Para mantenerse al día con los costos, Wyckoff elevó el precio de sus árboles este año a $15 por pie, o $105 por un árbol de siete pies, frente a $14 por pie el año pasado. Hace una década, árboles similares se vendían a 10 dólares el pie, dijo. Los árboles que vende incluyen el popular abeto Fraser, la pícea noruega y los abetos de Canaán y Douglas.
A pesar de los riesgos, los árboles siguen siendo el cultivo más rentable de Wyckoff. Espera vender 7.000 este año, frente a las 5.000 del año pasado.
«Actualmente estamos en un período de auge», dijo Tim O'Connor, director ejecutivo de la Asociación Nacional de Árboles de Navidad. La oferta era escasa antes de la pandemia y luego se disparó la demanda de árboles que los clientes podían recoger y cortar ellos mismos al aire libre.
A nivel nacional, había 15.000 granjas de árboles de Navidad con ventas de más de 376 millones de dólares en 2017, según los últimos datos federales disponibles. Bert Cregg, profesor de horticultura en la Universidad Estatal de Michigan y experto en la industria, dijo que los agricultores pueden obtener una ganancia del 50 por ciento con cada árbol. Wyckoff dijo que sus ganancias se acercaban al 20 por ciento por árbol.
Algunos costos han aumentado considerablemente para Wyckoff's Christmas Tree Farm. Casi todo el equipo del Sr. Wyckoff funciona con combustible diesel; pagó 4,70 dólares el galón este año, frente a 2,36 dólares en 2018.
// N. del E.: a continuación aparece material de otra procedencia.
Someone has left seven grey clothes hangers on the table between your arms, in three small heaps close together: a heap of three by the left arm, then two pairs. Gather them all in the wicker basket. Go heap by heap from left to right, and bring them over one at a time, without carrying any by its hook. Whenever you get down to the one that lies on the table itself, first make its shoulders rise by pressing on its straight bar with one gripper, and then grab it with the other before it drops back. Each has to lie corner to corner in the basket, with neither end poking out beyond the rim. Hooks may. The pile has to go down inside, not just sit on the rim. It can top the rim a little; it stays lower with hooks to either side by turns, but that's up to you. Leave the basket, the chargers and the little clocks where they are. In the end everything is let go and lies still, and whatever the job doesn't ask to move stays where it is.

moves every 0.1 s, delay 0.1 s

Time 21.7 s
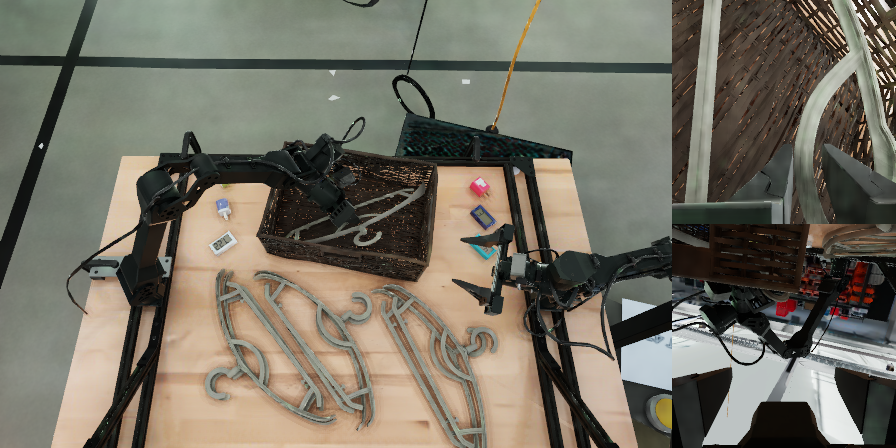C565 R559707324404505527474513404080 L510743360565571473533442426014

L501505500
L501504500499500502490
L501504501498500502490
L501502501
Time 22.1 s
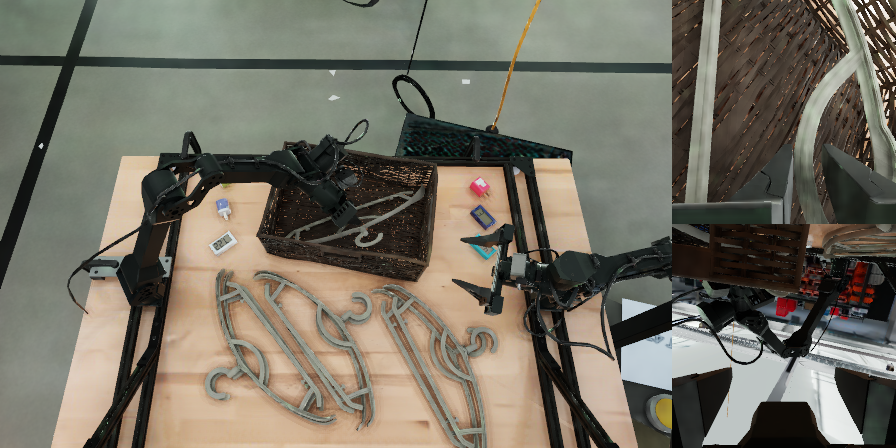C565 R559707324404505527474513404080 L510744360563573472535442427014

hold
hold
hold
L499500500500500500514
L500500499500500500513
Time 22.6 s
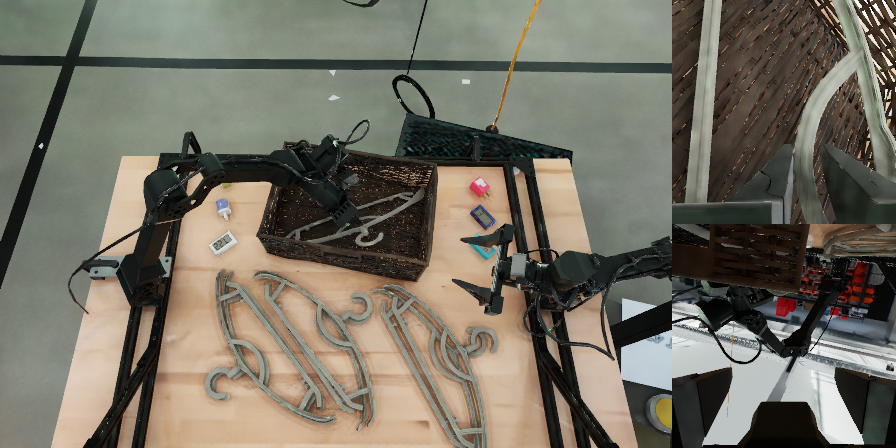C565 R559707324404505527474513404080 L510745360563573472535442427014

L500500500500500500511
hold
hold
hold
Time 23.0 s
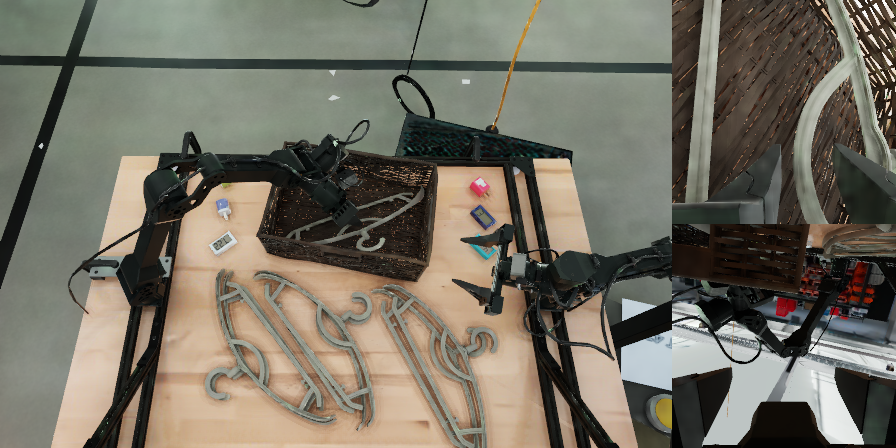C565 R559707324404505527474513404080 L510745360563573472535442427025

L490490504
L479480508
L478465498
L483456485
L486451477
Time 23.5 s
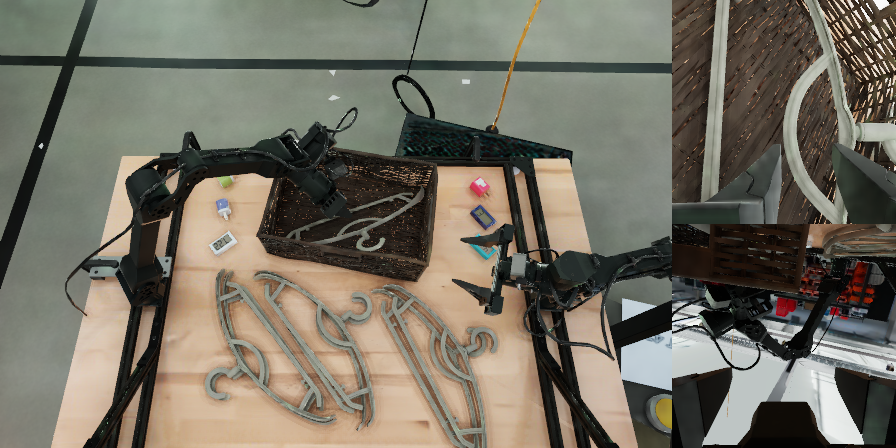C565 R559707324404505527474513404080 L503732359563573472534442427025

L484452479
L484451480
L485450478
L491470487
El cambio climático aumenta el riesgo de que pueda perder grandes extensiones de árboles. De las 10.000 que plantó este año, 5.500 se perdieron por sequías e inundaciones. Eso le costó al menos 27.500 dólares. En un año normal, podría perder entre el 5 y el 10 por ciento de sus árboles nuevos.
El trabajo es incesante. La granja tiene tres empleados de tiempo completo pero un elenco rotativo de hasta 40 trabajadores estacionales durante los períodos de mayor actividad. Tres cortadoras de césped grandes (20.000 dólares cada una) cortan las malas hierbas cada temporada, los árboles se podan dos veces al año y las plagas y enfermedades se controlan diariamente.
Wyckoff dijo que ahorró dinero contratando estudiantes de secundaria, obteniendo ayuda de cazadores locales y reclutando familiares. Su esposa, Leslie, hace contabilidad, a su tía Judy le encanta cortar el césped y su hijo Johnny, de 23 años, también trabaja en la granja.
Los árboles genealógicos han ganado premios en concursos nacionales y han adornado la Casa Blanca, dijo Wyckoff. la familia tiene conoció a michelle obama y ex vicepresidente Mike Pence y su esposa.
Aunque Wyckoff y los expertos de la industria tienen algunas preocupaciones sobre el riesgo de otra crisis si la demanda cae, el negocio va bien por ahora.
Héctor Ruiz, de 75 años, condujo recientemente desde Stuyvesant Town en Manhattan en busca de un abeto Fraser. Se fue con un árbol de 5 pies de altura. La mayoría de los más grandes estaban agotados.
“Pero volveré por esos árboles de allí”, dijo, señalando los abetos que aún están en el suelo y reservados para el próximo año.
Producido por Edén Weingart, Andrew Hinderaker y Dagny Salas. Desarrollo por Gabriel Gianordoli y Aliza Aufrichtig.